Speaking of a labor shortage, no one could have predicted the need that arose following the Great Atlantic Hurricane, which ripped through New England on September 14, 1944. In the aftermath of the storm, the Camp Edwards prisoners helped clear fallen trees and debris from the Cape’s roadways and beaches. They also repaired damage at local boatyards and built roads near the base, including Sandwich Road in Bourne—all under the guard of the 1114th SCU Military Police.

Back at the base, the men ran the tree trunks and branches through portable sawmills, which had been shipped to Camp Edwards from the state of Washington and were set up a short distance from the POW camp. Through this effort, Ellis says the prisoners helped salvage several million board feet of lumber, which would later be used for military construction purposes.

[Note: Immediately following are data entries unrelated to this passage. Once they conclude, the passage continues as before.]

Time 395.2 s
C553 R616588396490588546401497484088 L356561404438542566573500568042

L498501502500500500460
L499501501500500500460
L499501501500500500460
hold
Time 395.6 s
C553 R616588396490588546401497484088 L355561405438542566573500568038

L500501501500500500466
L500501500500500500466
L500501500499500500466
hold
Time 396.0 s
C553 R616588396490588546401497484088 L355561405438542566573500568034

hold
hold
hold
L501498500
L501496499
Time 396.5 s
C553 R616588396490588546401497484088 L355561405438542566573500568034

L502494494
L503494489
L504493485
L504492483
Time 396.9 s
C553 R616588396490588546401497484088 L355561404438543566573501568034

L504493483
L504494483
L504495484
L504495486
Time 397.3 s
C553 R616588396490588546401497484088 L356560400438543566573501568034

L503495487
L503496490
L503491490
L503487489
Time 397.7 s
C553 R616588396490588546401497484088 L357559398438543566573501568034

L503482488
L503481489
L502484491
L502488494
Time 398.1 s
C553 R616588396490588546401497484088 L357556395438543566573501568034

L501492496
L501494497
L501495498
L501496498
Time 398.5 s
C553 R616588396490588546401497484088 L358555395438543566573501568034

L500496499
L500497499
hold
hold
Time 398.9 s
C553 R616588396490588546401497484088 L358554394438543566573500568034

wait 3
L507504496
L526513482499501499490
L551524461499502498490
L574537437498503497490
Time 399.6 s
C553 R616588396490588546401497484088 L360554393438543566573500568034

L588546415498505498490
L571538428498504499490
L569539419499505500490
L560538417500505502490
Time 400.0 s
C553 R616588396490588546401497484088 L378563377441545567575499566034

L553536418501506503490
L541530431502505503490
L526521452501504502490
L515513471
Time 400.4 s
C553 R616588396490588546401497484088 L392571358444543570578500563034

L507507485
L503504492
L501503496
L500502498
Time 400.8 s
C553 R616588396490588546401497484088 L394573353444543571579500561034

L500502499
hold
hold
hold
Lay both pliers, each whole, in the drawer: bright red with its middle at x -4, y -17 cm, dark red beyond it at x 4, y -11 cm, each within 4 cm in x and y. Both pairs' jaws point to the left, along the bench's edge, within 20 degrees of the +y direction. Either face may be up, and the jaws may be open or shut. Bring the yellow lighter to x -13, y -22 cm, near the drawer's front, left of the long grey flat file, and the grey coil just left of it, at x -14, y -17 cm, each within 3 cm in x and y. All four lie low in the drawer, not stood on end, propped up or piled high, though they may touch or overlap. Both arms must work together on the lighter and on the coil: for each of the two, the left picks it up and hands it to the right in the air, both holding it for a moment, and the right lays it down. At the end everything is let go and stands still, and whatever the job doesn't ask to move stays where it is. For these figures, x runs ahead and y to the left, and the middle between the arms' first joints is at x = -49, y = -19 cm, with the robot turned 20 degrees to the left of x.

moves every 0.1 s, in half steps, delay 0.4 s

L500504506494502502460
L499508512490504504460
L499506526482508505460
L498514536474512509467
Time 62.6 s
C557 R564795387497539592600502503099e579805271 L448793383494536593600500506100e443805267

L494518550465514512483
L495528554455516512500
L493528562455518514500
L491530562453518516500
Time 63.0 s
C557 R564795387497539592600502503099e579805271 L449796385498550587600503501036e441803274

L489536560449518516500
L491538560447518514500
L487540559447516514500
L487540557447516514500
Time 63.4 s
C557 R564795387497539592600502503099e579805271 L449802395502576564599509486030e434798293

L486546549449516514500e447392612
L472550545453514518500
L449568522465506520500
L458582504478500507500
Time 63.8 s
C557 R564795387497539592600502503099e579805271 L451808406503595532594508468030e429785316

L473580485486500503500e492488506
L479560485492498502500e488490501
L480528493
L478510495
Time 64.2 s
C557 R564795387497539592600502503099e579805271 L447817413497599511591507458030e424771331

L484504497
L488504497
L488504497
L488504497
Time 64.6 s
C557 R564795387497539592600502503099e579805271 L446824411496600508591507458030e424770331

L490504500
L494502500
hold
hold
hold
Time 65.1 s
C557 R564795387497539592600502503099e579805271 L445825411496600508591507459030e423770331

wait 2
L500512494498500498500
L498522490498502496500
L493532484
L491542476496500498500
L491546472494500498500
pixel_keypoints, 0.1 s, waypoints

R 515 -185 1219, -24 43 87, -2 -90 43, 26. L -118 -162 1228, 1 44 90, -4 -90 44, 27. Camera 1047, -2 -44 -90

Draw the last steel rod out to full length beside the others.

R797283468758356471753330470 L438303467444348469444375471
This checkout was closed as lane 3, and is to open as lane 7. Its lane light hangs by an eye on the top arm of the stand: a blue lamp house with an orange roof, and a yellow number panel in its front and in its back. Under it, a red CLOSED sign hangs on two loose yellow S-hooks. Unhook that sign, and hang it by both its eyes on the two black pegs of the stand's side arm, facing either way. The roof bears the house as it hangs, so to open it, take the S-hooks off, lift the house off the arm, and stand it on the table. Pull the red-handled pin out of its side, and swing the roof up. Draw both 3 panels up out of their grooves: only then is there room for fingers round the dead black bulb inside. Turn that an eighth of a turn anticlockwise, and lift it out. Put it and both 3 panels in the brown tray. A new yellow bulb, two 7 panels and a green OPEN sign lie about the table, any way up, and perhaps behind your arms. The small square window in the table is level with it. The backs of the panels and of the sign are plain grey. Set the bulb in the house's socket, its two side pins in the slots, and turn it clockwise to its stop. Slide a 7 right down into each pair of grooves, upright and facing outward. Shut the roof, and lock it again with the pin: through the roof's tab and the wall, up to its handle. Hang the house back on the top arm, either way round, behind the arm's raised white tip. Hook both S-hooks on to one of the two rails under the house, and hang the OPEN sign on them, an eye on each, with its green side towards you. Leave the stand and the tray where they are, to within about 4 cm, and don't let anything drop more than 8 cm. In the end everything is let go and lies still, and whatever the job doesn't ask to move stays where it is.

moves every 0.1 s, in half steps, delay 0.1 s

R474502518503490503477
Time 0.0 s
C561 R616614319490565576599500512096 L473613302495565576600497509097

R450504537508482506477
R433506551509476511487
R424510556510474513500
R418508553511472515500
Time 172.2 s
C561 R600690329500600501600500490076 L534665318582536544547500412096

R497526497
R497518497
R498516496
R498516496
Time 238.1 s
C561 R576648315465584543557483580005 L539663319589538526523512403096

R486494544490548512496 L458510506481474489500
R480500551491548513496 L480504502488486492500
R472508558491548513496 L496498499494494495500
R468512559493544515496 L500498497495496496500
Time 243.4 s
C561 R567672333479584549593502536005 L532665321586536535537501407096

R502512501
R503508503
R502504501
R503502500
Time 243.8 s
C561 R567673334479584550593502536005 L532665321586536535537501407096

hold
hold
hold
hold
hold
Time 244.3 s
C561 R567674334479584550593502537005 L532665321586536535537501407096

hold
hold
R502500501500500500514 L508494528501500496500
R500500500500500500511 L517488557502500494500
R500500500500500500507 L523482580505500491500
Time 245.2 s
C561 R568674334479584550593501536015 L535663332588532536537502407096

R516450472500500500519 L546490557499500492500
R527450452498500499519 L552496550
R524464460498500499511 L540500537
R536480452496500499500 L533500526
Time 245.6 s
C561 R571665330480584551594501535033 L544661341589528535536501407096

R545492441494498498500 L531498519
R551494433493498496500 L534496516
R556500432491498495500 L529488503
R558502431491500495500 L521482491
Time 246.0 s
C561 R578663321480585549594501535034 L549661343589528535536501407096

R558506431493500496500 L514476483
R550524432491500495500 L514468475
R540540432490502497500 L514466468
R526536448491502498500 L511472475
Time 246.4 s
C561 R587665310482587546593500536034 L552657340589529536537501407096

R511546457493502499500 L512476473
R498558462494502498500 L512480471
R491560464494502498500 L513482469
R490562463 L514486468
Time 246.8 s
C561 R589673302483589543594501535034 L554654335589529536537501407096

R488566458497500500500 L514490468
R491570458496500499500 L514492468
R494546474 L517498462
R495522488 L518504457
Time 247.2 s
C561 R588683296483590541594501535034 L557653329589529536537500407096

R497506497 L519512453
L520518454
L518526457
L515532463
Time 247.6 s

West Dennis resident Margaret Eastman, 84, recalls seeing the prisoners at work. “We moved to Dennisport just in time for the September 1944 hurricane,” Eastman says. “The cleanup from that storm went on for months, even years. As a young girl of 13, my friends and I would watch the army trucks go through town loaded with young—and they were very young—war prisoners. They seemed glad to see us and waved to us, said things we couldn’t understand, but they were smiling. We didn’t do more than wave back at them as they rode through.”

A lifelong resident of Harwich, Albert Raneo, 83, has similar memories. “I remember the POWs from Germany, dressed in blue coveralls, being transported between strawberry farms, cranberry bogs, and areas that suffered severe damage from the hurricane,” Raneo says. “They did a lot of great work, particularly in Onset where my grandmother lived. The damage there was extensive.”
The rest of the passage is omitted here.